Procédure devant la Cour :
Par, I°, une requête et un mémoire enregistrés le 14 mars et le 21 avril 2017 sous le n° 17MA01054, le préfet du Gard demande à la Cour :
1°) d'annuler ce jugement du tribunal administratif de Nîmes du 2 février 2017 ;
2°) de rejeter la demande présentée par Mme D... devant ce tribunal ;
3°) d'opérer une substitution de base légale en faisant application des dispositions du 6° de l'article L. 511-1 du code de l'entrée et du séjour des étrangers et du droit d'asile.
Il soutient que :
- la décision fixant le pays de destination ne porte pas une atteinte disproportionnée au droit au respect à la vie privée et familiale de Mme D... ;
- aucune disposition législative ou réglementaire ne prévoit qu'en cas d'annulation de la décision fixant le pays de destination, l'intéressé doit être mis en possession d'un titre de séjour à la différence de l'annulation de l'obligation de quitter le territoire ;
- la décision portant obligation de quitter le territoire n'a pas été prise en méconnaissance des dispositions de l'article L. 743-2 du code de l'entrée et du séjour des étrangers et du droit d'asile, dès lors que Mme D... a perdu le droit de se maintenir sur le territoire français ;
- la décision portant obligation de quitter le territoire n'a pas été prise en méconnaissance des stipulations de l'article 8 de la convention européenne de sauvegarde des droits de l'homme et des libertés fondamentales dès lors notamment que le père de l'intéressée qui déclare souffrir de troubles psychiatriques ne démontre pas l'exceptionnelle gravité de sa pathologie et peut bénéficier de soins appropriés dans son pays d'origine ;
- la décision fixant le pays de destination n'est pas dépourvue de base légale ;
- cette décision n'est entachée ni d'une erreur manifeste d'appréciation au regard de sa situation, ni d'une méconnaissance des stipulations de l'article 8 de la convention européenne de sauvegarde des droits de l'homme et des libertés fondamentales ;
- cette décision ne méconnaît ni les stipulations de l'article 3 de la convention européenne de sauvegarde des droits de l'homme et des libertés fondamentales, ni les dispositions de l'article L. 513-2 du code de l'entrée et du séjour des étrangers et du droit d'asile dès lors que Mme D... n'a pas apporté les justificatifs prouvant les menaces invoquées à l'appui de sa demande.

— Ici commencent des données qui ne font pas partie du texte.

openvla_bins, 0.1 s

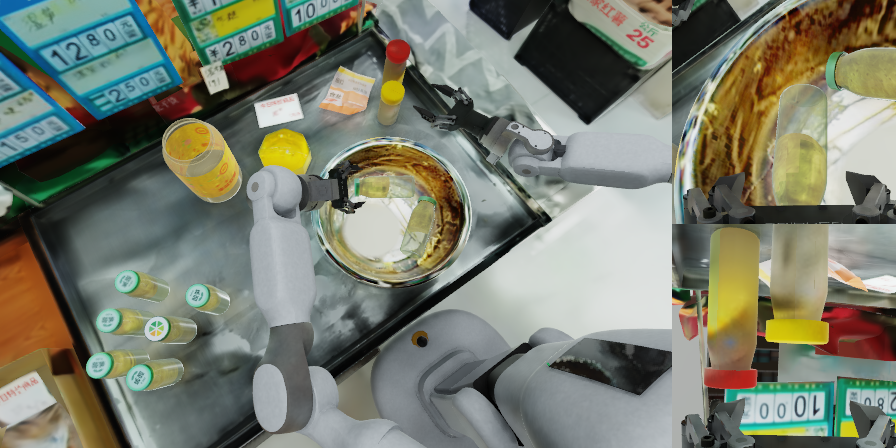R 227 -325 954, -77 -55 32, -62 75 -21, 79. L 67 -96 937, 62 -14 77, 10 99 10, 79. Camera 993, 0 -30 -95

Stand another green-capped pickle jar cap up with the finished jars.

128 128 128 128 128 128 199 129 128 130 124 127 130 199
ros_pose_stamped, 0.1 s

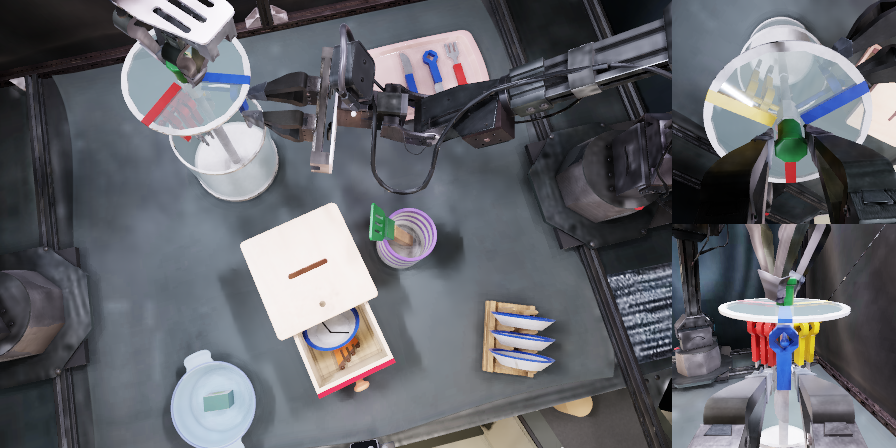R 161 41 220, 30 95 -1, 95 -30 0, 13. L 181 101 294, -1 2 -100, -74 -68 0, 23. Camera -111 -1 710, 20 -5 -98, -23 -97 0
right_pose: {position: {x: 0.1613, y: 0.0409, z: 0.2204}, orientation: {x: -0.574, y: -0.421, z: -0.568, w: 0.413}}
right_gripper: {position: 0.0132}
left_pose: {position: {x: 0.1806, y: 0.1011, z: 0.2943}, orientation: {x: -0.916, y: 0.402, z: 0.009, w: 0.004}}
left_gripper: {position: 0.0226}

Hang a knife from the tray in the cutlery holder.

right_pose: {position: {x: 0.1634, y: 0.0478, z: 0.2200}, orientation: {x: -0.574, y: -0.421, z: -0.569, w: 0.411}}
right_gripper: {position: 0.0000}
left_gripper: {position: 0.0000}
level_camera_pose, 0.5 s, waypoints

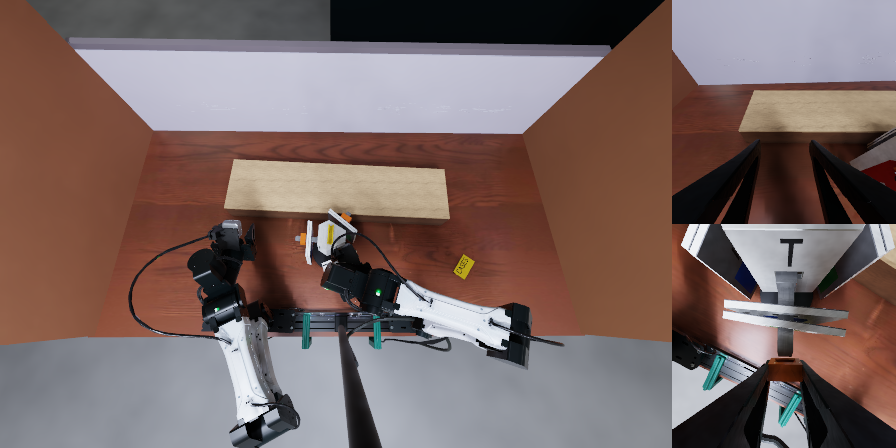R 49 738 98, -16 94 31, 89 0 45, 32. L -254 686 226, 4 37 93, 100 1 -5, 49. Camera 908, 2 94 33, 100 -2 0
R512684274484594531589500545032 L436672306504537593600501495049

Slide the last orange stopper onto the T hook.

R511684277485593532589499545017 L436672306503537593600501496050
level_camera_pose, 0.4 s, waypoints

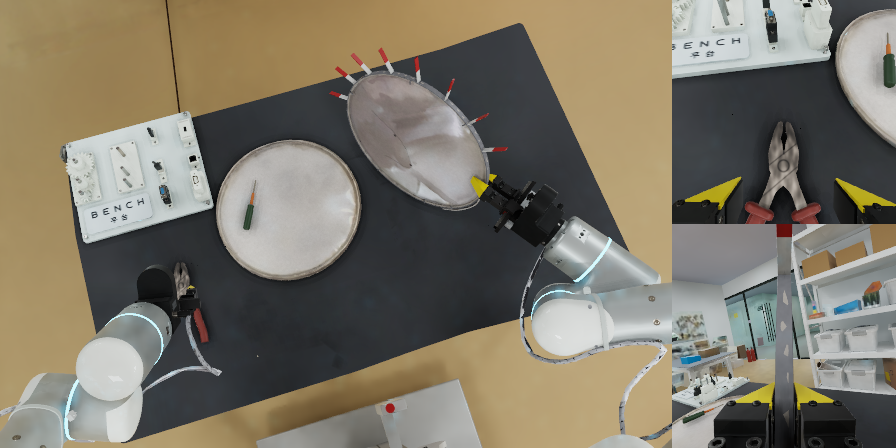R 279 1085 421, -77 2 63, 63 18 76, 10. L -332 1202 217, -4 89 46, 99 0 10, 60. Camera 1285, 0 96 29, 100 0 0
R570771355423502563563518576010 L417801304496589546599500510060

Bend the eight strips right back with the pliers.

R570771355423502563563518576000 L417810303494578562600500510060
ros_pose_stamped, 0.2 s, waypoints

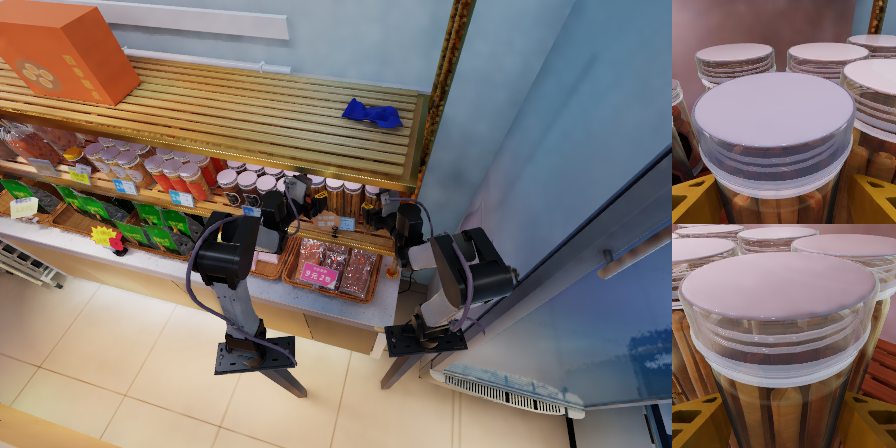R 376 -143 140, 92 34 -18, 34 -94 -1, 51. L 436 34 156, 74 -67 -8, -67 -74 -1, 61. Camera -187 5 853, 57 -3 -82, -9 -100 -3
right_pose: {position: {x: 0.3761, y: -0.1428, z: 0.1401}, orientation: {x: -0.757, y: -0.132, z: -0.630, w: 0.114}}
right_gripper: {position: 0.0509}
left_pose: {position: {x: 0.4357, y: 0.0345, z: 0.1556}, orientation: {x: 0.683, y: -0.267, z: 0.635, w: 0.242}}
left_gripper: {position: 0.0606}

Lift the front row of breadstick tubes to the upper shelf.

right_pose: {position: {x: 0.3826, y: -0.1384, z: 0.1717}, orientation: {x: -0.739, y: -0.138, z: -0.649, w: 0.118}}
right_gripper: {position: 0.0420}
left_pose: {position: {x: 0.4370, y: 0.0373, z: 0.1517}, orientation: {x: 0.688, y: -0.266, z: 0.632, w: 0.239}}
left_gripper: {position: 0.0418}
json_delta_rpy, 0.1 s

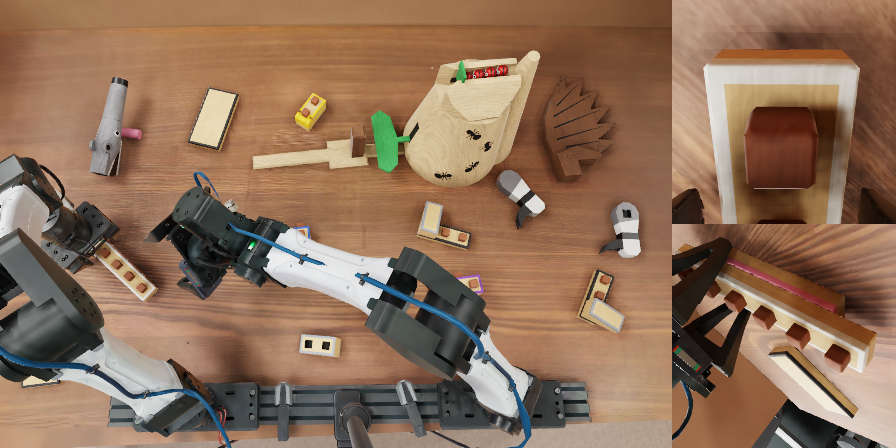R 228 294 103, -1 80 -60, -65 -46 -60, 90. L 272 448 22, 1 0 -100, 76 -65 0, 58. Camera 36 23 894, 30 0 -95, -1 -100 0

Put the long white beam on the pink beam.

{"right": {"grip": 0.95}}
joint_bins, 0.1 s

Par un mémoire en défense enregistré le 11 avril 2017, Mme D... conclut au rejet de la requête, à la mise à la charge de l'Etat d'une somme de 900 euros en application des dispositions combinées des articles L. 761-1 du code de justice administrative et 37 de la loi du 10 juillet 1991 et par la voie de l'appel incident à l'annulation du jugement du tribunal administratif de Nîmes du 2 février 2017 en tant qu'il rejette la demande d'annulation de la décision portant obligation de quitter le territoire.
Elle soutient que :
- la décision portant obligation de quitter le territoire a été prise en méconnaissance de son droit au maintien sur le territoire au titre de l'asile dès lors que la procédure de réexamen de sa demande d'asile était encore pendante ;
- sa situation n'entre dans aucun des cas prévus à l'article L. 743-2 du code de l'entrée et du séjour des étrangers et du droit d'asile pour lesquels le droit au maintien sur le territoire peut être refusé à un demandeur d'asile ;
- la décision contestée viole l'article L. 511-1 6° de ce même code ;
- la décision fixant le pays de destination est illégale par voie d'exception de l'illégalité de la décision portant obligation de quitter le territoire ;
- elle est entachée d'une erreur manifeste d'appréciation quant à ses conséquences ;
- elle viole l'article 8 de la convention européenne de sauvegarde des droits de l'homme et des libertés fondamentales dès lors que son père ne peut bénéficier d'un traitement approprié à sa pathologie en Albanie et que la décision contestée entraînerait sa séparation d'avec l'un de ses parents ;
- elle méconnaît l'article L. 513-2 du code de l'entrée et du séjour des étrangers et du droit d'asile dès lors qu'un retour en Albanie l'exposerait à des risques sérieux d'atteintes à sa vie et à son intégrité corporelle.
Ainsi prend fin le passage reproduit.